Erika Cavanagh, FASA (AUS)

Mater Centre for Maternal Fetal Medicine OBSTETRICS

Meet Erika Cavanagh, a senior sonographer and expert in obstetric ultrasound at the Mater Centre for Maternal Fetal Medicine in Brisbane, Queensland. With 20 years of experience and a focus on tertiary level obstetrics, Erika specialises in areas such as placental dysfunction, fetal echocardiography, and multiple pregnancy assessment. Currently pursuing a PhD on the correlation between placental imaging and function in fetal growth restriction, Erika’s dedication to advancing the field is clear. Her commitment extends to sonographer education, where she actively contributes by presenting on various topics at ASA conferences and serving as a sessional lecturer at the Queensland University of Technology. We asked Erika about the topics she will be presenting at this year’s ASA conference and how important collaboration is in our profession.

Do you think placenta accreta spectrum incidence is increasing or are we improving detection rates as our knowledge of the physiological change improves and we become more aware of key US findings? Is there one diagnostic sign that is the most accurate in detecting PAS?

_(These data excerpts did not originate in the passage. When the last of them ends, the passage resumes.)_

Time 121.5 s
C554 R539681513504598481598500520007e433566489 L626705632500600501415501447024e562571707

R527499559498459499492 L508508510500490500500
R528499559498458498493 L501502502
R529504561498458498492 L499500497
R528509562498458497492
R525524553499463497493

The incidence of PAS is certainly increasing with an increase in caesarean section rates; however, we are improving our detection of ultrasound signs of the condition. Ultrasound has been proven as a very sensitive diagnostic tool in suspected PAS, but we need to remember that PAS is a diagnosis that can only be made at delivery. Some placentas that look as though they may likely be adherent come away easily at delivery. With ultrasound, we can only see signs of PAS. The one ultrasound sign that I think is the key to PAS is a thickened, heterogeneous, low-lying placenta. It is a very characteristic appearance and should raise the sonographer’s suspicions about PAS instantly.

What are some of the common signs of congenital fetal infection, and what are the key takeaways from your lecture for sonographers?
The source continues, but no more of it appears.